The man behind a failed business rates scheme that cost retailers thousands of pounds has been exposed by sources close to him.

Self-described ‘Lord’ Ali Khalil Abadi has breached a director’s disqualification order, according to sources, by being involved in the running of Atrium Investment Group (AIG), that targeted small businesses, including newsagents, in an alleged scam.

Under the arrangement, small businesses paid AIG – operating as Brookland Trading – £300 after being promised that they could appeal their business rates. 

However, in many instances, Brookland Trading failed to turn up to the appeal and refused to answer calls. Later, after the small businesses received rates relief from their local council, Brookland Trading demanded 25% of the savings for three years, often many thousands of pounds. The council’s decisions to hand out rates relief were unrelated to Brookland Trading. 

Describing the company, one former employee claimed: “They are simply con artists and should be closed down.”

Harry Singh Rai, owner of K&H News in Manchester, paid £900 to Brookland Trading. Despite not submitting evidence to the appeal, turning up to the appeal or answering Singh Rai’s calls, Brookland Trading invoiced the store owner for a further £900, before threatening legal action after he refused to pay.

Les Gilbert, from Chard Newsagents in Somerset, began warning others about Brookland Trading in July 2016 and has said he saved several retailers from being caught out by the company. 

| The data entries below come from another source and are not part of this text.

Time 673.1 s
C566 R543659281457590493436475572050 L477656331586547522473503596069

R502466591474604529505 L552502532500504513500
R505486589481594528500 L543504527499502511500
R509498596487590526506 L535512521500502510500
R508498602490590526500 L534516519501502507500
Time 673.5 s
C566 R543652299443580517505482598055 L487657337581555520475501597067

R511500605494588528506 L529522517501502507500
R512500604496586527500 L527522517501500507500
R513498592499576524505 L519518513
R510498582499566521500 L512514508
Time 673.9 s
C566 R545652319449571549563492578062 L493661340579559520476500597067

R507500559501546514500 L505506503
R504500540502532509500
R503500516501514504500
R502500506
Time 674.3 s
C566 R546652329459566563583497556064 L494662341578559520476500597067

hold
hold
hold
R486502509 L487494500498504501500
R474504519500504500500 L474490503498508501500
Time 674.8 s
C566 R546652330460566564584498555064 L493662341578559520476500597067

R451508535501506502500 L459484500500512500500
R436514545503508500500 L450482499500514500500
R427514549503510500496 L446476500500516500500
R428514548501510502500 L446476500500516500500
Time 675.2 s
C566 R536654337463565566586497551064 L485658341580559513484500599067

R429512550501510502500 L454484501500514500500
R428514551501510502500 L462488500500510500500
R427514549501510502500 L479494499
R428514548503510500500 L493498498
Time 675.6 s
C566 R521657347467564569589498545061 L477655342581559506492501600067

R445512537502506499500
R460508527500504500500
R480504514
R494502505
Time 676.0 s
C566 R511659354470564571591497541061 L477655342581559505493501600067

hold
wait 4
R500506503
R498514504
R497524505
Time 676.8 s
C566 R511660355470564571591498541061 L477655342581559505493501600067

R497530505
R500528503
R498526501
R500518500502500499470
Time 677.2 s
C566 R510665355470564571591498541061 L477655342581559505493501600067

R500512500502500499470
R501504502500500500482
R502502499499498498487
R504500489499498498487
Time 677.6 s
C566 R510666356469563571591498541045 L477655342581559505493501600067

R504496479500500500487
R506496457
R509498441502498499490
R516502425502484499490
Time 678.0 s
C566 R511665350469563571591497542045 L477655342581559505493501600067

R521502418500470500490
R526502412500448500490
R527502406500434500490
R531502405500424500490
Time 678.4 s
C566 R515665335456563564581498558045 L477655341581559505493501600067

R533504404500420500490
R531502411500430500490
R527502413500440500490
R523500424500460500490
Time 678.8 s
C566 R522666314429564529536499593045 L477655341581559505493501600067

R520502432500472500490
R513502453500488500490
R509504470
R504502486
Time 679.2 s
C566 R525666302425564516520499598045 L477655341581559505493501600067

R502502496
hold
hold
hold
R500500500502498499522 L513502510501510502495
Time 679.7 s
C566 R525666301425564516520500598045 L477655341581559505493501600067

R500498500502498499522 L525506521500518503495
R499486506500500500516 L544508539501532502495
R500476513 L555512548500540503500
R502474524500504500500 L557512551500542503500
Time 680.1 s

“Brookland Trading were calling four-to-five times an hour at one point, that’s when I knew something wasn’t right. I published a blog about them and I’ve since had people call me asking for information, and others calling to say they had already been scammed,” he told Retail Express.

Abadi, now aged 33, was disqualified from acting as a director of a company for 10 years in 2011 for malpractice due to his involvement in 123 Finance and 3 Step Finance, a debt consolidation firm that was found to have misled customers before using company funds to pay off personal debts. 

However, in November 2016, Abadi’s partner, Mollie Stewart-Dodd, now aged 23, set up AIG. Despite it being Mollie’s name on the paperwork, one source told Retail Express that Abadi was “the one pulling the strings”. An ex-employee added: “There is no doubt that Ali Abadi was the head honcho.”    

By being involved in the management of the company, it seems Abadi may have breached his director’s disqualification order, which is a criminal offence and can lead to imprisonment for up to two years. 

Retail Express understands that he has been reported to the Serious Fraud Office, and that at least one former customer is beginning civil proceedings against the business.

When asked to comment, ‘Lord’ Ali Khalil Abadi denied any involvement in Brookland Trading.

Gilbert warned retailers to “never say ‘yes’ over the phone, get details of agreements in writing and know that anyone can appeal their rates without using an agency.”